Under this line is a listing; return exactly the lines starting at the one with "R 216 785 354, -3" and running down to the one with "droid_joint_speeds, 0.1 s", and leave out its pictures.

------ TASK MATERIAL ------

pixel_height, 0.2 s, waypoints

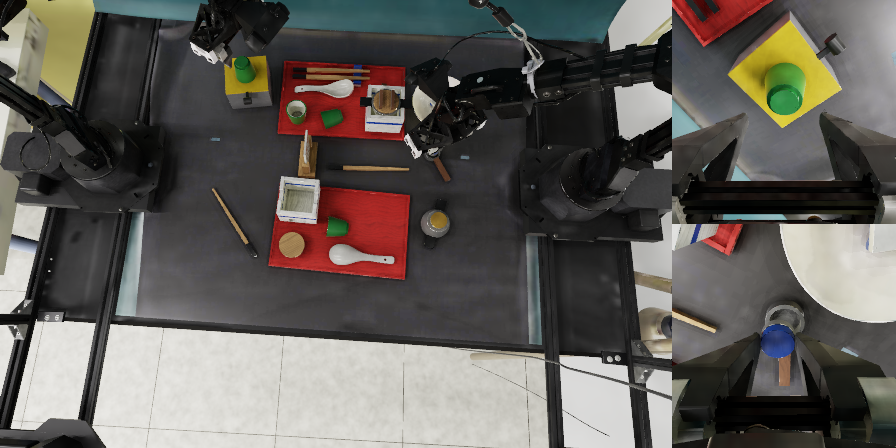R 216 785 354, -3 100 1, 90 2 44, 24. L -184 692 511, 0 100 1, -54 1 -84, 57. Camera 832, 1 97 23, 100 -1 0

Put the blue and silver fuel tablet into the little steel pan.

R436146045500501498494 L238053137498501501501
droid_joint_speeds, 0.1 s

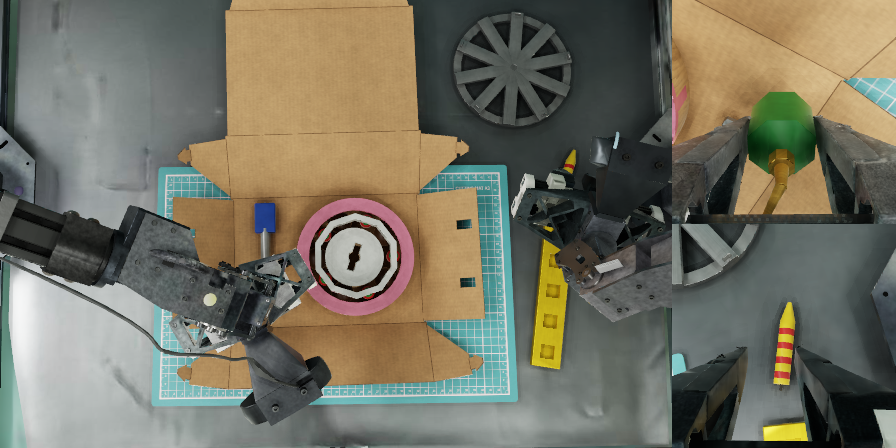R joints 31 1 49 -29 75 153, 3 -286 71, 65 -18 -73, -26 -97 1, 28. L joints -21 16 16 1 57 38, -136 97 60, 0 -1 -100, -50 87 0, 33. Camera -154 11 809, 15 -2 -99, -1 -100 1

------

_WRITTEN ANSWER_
R 216 785 354, -3 100 1, 90 2 44, 24. L -184 692 511, 0 100 1, -54 1 -84, 57. Camera 832, 1 97 23, 100 -1 0

Put the blue and silver fuel tablet into the little steel pan.

R436146045500501498494 L238053137498501501501
droid_joint_speeds, 0.1 s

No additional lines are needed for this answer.